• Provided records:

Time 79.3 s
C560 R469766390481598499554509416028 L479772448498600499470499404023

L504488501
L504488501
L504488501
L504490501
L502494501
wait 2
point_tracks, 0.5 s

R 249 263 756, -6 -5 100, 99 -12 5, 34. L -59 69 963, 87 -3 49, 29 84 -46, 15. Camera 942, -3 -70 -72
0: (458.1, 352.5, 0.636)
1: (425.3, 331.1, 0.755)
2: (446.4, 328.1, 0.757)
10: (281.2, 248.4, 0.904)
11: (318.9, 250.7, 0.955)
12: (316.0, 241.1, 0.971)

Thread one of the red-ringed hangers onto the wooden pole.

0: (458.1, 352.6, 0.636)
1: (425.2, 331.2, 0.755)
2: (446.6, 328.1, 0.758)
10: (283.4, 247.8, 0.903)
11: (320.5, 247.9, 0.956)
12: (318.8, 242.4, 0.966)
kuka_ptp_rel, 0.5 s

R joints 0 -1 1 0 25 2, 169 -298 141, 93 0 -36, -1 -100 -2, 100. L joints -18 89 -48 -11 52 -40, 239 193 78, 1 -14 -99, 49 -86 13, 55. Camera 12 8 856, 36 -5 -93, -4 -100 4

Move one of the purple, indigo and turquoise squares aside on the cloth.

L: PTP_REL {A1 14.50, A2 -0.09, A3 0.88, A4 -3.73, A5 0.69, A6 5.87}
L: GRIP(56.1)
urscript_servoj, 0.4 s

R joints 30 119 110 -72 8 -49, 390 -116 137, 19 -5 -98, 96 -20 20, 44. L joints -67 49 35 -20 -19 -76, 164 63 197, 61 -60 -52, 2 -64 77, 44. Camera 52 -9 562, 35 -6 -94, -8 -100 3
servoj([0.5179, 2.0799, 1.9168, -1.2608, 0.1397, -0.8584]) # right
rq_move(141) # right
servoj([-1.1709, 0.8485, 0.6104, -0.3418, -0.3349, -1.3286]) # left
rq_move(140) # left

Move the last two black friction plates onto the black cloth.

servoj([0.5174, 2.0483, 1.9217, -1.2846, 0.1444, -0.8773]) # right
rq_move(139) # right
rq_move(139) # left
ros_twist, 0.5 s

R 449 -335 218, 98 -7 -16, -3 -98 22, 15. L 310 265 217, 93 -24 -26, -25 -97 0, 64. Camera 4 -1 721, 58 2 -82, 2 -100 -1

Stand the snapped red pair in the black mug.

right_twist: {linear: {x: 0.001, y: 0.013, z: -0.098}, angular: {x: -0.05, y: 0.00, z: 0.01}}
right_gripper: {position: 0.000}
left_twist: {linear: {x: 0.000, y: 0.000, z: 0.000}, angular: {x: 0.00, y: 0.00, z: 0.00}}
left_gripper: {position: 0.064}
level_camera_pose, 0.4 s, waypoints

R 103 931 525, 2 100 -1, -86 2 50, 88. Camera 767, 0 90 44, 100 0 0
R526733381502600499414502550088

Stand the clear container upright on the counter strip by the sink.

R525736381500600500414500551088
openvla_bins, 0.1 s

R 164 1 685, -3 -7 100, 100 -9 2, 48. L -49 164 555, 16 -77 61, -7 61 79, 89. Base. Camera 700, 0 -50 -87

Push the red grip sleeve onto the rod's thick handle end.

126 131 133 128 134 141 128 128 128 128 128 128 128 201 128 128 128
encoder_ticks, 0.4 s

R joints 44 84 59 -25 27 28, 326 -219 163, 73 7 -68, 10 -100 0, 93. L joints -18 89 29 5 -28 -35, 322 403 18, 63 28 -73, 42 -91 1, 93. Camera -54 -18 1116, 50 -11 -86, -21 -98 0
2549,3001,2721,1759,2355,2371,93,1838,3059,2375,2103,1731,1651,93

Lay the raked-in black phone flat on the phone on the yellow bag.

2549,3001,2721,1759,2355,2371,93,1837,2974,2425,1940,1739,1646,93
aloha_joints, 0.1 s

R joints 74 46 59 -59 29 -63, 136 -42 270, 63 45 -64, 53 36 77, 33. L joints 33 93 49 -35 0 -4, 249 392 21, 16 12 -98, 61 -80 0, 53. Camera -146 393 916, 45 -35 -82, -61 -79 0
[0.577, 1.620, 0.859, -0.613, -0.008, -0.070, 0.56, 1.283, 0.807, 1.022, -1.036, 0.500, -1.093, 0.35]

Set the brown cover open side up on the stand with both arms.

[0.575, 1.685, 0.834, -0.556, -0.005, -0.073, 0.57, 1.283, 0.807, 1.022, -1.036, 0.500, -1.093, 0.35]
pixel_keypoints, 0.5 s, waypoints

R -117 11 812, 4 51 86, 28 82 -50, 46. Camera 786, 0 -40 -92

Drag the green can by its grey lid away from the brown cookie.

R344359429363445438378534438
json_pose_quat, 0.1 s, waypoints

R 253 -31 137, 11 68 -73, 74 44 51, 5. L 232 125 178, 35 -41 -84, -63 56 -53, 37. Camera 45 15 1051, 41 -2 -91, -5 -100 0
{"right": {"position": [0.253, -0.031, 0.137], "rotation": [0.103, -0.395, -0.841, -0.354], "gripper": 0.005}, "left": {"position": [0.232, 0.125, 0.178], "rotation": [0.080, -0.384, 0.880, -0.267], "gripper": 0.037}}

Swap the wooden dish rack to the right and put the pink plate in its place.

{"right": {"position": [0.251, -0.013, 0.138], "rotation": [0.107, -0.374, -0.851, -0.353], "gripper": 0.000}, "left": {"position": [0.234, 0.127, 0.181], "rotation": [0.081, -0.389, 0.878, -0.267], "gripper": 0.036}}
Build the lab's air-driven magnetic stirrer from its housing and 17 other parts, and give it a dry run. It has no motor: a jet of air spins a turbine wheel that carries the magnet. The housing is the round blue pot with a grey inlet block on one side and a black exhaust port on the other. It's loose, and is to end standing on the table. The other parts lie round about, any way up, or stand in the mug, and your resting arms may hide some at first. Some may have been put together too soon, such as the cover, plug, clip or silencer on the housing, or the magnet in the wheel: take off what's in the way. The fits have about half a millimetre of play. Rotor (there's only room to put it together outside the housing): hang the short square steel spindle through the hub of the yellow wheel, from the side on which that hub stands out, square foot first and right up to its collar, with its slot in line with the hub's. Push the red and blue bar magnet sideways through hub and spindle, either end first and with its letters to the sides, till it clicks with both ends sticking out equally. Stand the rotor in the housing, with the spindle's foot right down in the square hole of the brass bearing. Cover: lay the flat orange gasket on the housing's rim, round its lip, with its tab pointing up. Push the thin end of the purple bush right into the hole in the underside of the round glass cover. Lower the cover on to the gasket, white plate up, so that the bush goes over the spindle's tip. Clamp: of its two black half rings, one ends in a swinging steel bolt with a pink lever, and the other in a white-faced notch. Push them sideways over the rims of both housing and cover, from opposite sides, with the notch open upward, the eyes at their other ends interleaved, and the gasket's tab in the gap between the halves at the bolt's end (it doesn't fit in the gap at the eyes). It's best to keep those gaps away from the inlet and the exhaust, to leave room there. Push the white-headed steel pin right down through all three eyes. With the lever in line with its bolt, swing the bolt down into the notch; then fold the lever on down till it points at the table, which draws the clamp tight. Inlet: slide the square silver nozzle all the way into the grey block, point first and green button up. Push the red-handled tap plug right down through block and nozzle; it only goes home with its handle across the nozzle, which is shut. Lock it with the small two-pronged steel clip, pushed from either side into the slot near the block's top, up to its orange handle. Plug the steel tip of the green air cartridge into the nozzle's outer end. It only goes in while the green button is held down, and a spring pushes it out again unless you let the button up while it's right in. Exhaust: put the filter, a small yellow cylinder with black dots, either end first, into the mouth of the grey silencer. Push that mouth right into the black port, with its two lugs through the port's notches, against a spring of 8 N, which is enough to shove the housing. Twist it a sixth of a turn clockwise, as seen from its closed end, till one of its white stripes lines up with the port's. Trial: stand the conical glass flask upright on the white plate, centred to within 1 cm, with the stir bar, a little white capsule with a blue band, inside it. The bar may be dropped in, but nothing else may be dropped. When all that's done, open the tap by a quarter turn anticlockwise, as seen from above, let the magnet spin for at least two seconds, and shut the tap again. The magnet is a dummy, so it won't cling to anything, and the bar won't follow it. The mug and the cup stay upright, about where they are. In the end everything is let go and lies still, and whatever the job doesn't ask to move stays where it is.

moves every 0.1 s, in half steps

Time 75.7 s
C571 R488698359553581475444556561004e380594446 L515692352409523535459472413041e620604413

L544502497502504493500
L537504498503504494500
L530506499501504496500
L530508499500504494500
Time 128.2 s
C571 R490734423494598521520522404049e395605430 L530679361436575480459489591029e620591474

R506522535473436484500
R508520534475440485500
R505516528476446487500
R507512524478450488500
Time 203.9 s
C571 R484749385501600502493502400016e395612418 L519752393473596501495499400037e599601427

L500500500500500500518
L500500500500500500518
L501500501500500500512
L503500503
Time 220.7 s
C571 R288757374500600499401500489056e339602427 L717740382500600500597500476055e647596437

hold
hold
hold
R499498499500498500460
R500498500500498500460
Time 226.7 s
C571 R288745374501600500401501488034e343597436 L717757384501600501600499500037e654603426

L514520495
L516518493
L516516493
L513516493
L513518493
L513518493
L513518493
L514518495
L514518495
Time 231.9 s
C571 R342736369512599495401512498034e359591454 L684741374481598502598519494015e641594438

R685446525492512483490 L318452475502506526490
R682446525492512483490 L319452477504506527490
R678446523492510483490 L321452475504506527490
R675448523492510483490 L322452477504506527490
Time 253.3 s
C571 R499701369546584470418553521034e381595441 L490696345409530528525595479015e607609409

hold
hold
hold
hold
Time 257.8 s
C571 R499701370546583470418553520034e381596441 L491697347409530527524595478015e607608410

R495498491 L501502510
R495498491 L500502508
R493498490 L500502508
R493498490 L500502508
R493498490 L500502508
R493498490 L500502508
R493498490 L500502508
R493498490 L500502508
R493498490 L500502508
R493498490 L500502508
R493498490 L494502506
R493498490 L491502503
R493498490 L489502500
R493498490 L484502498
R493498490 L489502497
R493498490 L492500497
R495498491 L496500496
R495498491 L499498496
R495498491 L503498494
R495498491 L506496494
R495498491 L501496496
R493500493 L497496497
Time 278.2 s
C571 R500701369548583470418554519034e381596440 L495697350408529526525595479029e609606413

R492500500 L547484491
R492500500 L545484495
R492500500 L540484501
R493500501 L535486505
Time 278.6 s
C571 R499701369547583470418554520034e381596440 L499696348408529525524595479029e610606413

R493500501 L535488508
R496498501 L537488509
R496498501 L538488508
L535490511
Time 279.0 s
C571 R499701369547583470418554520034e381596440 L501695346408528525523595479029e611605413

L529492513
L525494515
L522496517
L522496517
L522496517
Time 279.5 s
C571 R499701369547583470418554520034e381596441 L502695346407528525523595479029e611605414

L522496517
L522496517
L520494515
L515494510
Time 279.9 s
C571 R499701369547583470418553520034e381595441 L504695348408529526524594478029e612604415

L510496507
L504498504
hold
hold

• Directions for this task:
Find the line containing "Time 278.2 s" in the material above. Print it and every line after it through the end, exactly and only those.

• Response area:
Time 278.2 s
C571 R500701369548583470418554519034e381596440 L495697350408529526525595479029e609606413

R492500500 L547484491
R492500500 L545484495
R492500500 L540484501
R493500501 L535486505
Time 278.6 s
C571 R499701369547583470418554520034e381596440 L499696348408529525524595479029e610606413

R493500501 L535488508
R496498501 L537488509
R496498501 L538488508
L535490511
Time 279.0 s
C571 R499701369547583470418554520034e381596440 L501695346408528525523595479029e611605413

L529492513
L525494515
L522496517
L522496517
L522496517
Time 279.5 s
C571 R499701369547583470418554520034e381596441 L502695346407528525523595479029e611605414

L522496517
L522496517
L520494515
L515494510
Time 279.9 s
C571 R499701369547583470418553520034e381595441 L504695348408529526524594478029e612604415

L510496507
L504498504
hold
hold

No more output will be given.